Kemudian datanglah kepada beliau salah seorang dari awak kapal. Lelaki tersebut menampakkan kecintaan dan kesukaan kepada sang Imam. Dia selalu berusaha mendekat dan, duduk dengan beliau. Ketika Imam Bukhari melihat kecintaan dan kesetiaan lelaki tersebut dan saking akrabnya, sampai-sampai beliau memberitahukan kepada lelaki itu tentang 1000 dinar yang beliau bawa di atas kapal.

Kemudian, pada suatu hari, lelaki tersebut bangun dari tidurnya dan tiba-tiba menangis, merobek-robek bajunya seraya memukul-mukul wajah dan kepalanya. Seluruh orang (penumpang) di atas kapal menjadi heran menyaksikan keadaan lelaki tersebut, tidak sedikit yang bingung dan terheran-heran. Ada apa? Di antara mereka kemudian mendatanginya dan menanyakan sebab musababnya, mengapa sampai begitu?

Lelaki tersebut akhirnya berkata, “Aku memiliki kantong yang berisi 1000 dinar akan tetapi kantong itu (tiba-tiba) lenyap dariku.”

Akhirnya semua orang sepakat mengadakan pemeriksaan satu persatu pada seluruh penumpang kapal. Lalu apa yang dilakukan Imam Bukhari? Di saat seperti itu, Imam Bukhari mengeluarkan kantong dinarnya, dan secara sembunyi-sembunyi beliau langsung melemparkannya ke laut.

Dan, benar, pemeriksaan terus berlangsung, sampailah ke beliau dan sampai usai. Walhasil pemeriksaan yang dilakukan secara ketat itu, tidak menjumpai apapun. Maka para pemeriksa kembali ke lelaki tersebut dan mencelanya habis-habisan.
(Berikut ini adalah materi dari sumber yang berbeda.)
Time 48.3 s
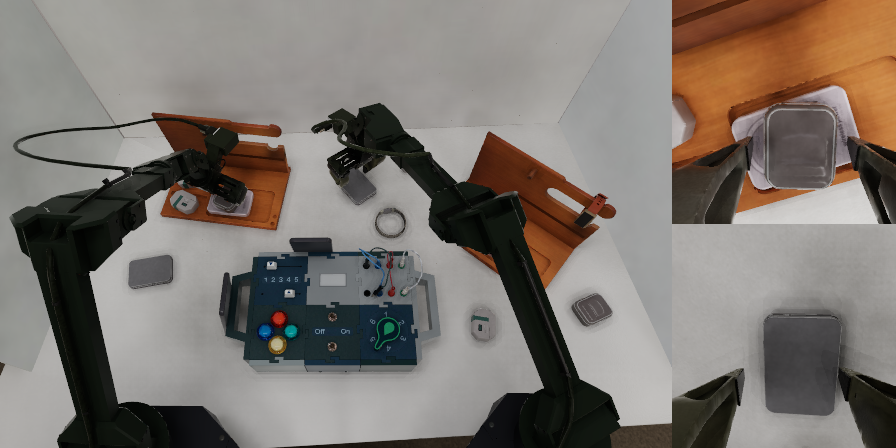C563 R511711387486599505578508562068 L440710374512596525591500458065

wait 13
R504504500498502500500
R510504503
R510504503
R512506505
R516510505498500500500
Nah! Ketika orang-orang turun dari kapal, lelaki tersebut kembali mendatangi Imam Bukhari dan berkata: “Tuan! Apa yang engkau lakukan dengan kantong dinarmu?”

Imam Bukhari menjawab dengan datar: “Aku melemparkannya ke laut.”

Mendengar jawaban ini, lelaki tadi tertegun dan berkata, “Bagaimana engkau bisa bersabar atas hilangnya harta yang banyak darimu?”

Imam Bukhari kemudian menjawab: “Wahai orang bodoh, sesungguhnya aku telah menghabiskan seluruh umur dan hidupku untuk mengumpulkan hadits-hadits Rasulullah saw, dan seluruh dunia telah mengetahui ketsiqqohanku (kredibilitasku dalam meriwayatkan hadits), maka, bagaimana mungkin aku menjadikan diriku menjadi bahan tuduhan sebagai seorang pencuri?,” jawabnya.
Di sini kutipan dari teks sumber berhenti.